We often want to do a database dump before deployment of new releases. This backs you up in case migrations touch your data in a unfavorable way or a new feature is buggy.
I already introduced you to our dumple
script in order to dump from within rails projects.
We often use it for this purpose. To do so, you need dumple
on the remote machine. Additionally add two tasks to the database namespace and two callbacks in config/deploy.rb
:
namespace :db do
...
desc "Do a dump of the DB on the remote machine using dumple"
task :dump do
rails_env = fetch(:rails_env, 'production')

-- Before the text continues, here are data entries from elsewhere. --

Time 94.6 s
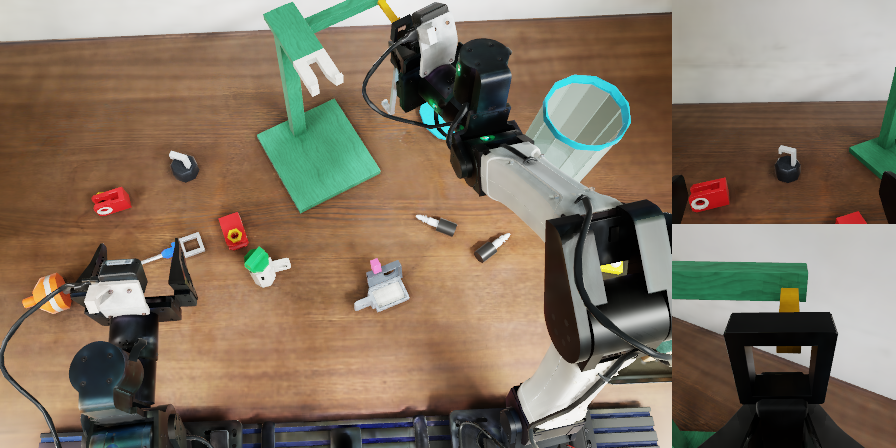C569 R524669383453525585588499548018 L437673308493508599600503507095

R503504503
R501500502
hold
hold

run "cd #{current_path}; dumple --fail-gently #{rails_env}"
end
desc "Show usage of ~/dumps/ on remote host"
task :show_dump_usage do
run "dumple -i "
end
end
...
before "deploy", "db:dump"
after "deploy", "db:show_dump_usage"
Next time you cap deploy
you will see some output before and after the deployment.
The first (db:dump
) indicates whether the dump was successful and prints its size. The second one (db:show_dump_usage
) shows the overall consumption of the dumps-directory.
If you still wonder about the --fail-gently
parameter: database.yml
does not exists when you run your first deployment of a project. If you raise
within a Ruby script the exit code is 1 and Capistrano stops. The gently parameter makes dumple use exit
, which results in a exit code of 0 and Capistrano continues!